Finito il college la ragazza si era ripromessa di lasciare l'Australia e trasferirsi in America, Lexa aveva un piano, tutto era stato calcolato nei minimi dettagli e questi dettagli erano stati letti, riletti e imparati a memoria.
Lexa non avrebbe mai ammesso di essere una maniaca del controllo, ma era sempre stata dell'idea che una vita organizzata fosse la chiave per il successo, così come le aveva insegnato sua madre.
Determinata come non mai Lexa si dirigeva verso l'imbarco delle valigie con una decina di minuti di anticipo, 'prevenire è meglio che curare' diceva sempre sua mamma, dopo un'ora era seduta nel suo posto il B12 e aspettava impaziente il decollo dell'aereo, si chiedeva perché ci volesse così tanto, sarebbero dovuti partire 15 minuti fa.
Quando tutto d'un tratto una voce annunciava il ritardo di un passeggero e che quindi il volo avrebbe tardato, fantastico, pensò Lexa, non sopportava i ritardatari, come diceva sempre sua madre: 'non arrivare in orario è solo un altro segno di disorganizzazione'.

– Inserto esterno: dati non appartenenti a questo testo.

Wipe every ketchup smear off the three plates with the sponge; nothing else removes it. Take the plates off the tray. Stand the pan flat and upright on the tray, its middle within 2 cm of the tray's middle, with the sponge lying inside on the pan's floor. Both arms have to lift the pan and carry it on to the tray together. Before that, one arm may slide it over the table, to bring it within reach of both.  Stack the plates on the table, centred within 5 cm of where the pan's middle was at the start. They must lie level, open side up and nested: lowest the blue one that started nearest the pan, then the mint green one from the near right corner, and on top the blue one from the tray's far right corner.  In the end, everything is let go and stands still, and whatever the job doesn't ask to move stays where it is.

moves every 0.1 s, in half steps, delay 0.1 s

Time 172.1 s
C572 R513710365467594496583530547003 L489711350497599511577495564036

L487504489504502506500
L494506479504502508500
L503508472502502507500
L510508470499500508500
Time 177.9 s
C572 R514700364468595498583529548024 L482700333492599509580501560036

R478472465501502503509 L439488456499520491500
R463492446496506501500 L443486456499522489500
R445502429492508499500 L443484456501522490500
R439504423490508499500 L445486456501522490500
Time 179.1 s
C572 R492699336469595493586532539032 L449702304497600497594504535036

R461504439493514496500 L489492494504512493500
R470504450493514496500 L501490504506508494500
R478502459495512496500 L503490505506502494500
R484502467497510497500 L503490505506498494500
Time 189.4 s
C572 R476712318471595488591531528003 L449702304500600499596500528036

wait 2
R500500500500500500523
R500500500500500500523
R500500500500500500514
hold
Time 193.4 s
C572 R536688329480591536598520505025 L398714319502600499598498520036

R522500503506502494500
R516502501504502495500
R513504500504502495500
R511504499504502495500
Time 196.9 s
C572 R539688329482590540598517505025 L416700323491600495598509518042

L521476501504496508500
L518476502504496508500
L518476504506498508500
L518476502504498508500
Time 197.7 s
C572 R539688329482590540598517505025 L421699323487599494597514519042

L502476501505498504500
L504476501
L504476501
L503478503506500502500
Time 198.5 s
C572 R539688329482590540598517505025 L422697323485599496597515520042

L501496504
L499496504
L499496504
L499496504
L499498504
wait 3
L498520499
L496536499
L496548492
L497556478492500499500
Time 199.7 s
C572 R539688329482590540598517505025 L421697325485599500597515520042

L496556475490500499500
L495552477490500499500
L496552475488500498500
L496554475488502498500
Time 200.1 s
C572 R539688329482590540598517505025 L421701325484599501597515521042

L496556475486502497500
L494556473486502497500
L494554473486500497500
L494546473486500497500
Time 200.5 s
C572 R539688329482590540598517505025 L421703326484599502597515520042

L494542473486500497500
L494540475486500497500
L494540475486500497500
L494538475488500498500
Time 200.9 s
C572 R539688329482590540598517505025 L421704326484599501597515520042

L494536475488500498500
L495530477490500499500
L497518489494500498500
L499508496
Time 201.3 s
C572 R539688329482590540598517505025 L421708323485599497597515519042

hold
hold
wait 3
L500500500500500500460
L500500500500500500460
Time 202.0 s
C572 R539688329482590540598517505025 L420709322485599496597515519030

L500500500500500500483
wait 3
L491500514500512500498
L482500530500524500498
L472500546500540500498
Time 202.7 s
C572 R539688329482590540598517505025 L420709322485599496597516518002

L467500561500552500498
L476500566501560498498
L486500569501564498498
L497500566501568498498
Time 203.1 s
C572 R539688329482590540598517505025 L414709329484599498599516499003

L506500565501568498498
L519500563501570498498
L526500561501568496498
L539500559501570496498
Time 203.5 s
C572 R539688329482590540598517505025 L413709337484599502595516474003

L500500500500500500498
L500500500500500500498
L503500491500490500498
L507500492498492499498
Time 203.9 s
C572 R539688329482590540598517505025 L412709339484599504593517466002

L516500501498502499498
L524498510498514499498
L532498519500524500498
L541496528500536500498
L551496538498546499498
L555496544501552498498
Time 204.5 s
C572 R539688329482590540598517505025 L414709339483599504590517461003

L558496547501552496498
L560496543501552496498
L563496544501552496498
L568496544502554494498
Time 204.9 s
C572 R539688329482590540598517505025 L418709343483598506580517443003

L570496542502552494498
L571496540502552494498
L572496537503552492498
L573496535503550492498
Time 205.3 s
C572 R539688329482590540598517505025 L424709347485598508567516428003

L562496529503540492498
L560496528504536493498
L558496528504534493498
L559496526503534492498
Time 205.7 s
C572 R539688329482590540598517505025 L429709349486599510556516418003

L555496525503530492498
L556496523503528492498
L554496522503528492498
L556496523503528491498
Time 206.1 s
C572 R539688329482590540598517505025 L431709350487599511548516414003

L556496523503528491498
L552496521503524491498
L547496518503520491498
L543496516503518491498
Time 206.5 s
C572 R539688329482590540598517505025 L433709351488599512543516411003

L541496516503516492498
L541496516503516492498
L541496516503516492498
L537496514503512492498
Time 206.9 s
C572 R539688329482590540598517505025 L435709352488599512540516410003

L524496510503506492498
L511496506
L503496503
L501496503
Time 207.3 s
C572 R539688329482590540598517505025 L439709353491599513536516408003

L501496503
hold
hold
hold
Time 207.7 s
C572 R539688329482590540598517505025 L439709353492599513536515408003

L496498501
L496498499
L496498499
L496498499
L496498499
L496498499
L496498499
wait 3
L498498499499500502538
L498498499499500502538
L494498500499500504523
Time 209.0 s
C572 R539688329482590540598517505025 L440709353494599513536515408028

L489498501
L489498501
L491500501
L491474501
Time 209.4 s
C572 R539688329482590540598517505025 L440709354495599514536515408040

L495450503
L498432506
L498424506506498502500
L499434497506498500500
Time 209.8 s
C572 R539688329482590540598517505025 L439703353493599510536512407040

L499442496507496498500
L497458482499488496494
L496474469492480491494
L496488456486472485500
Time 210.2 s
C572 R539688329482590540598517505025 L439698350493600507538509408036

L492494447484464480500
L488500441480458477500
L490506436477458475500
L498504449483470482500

Il volo avrebbe fatto scalo a Roma e poi si sarebbe diretto verso New York permettendo alla ragazza di mettere piede su suolo americano a 12.30 del giorno successivo, ma grazie a questo passeggero ritardatario la sua tabella di marcia era compromessa.
Si sentì un forte rumore che fece voltare tutti i passeggeri presenti sull'aereo, una ragazza aveva fatto cadere le sue valigie e ora si stava destreggiando cercando di recuperarle, probabilmente era la ragazza in ritardo, guardandola Lexa non potè fare a meno di affermare questo pensiero: occhiali da sole sorretti malamente dal naso, capelli arruffati, pantaloni strappati e una canottiera macchiata da quella che sembrava pittura.
La ragazza, per quanto fosse possibile, si ricompose e posizionò i suoi bagagli nello scomparso sedendosi proprio vicino a Lexa, con un sorriso stampato in faccia, incurante del fatto di aver compromesso il viaggio di molti passeggeri arrivando in ritardo.
Cinque minuti dopo erano in volo, Lexa guardava tranquillamente fuori dal finestrino, ma qualcosa la disturbava, la ragazza accanto a lei continuava a muoversi e la sua gamba non riusciva a stare ferma, Lexa voltandosi e alzando un sopracciglio guardò prima la gamba e poi la ragazza, la quale subito disse "è nervosismo.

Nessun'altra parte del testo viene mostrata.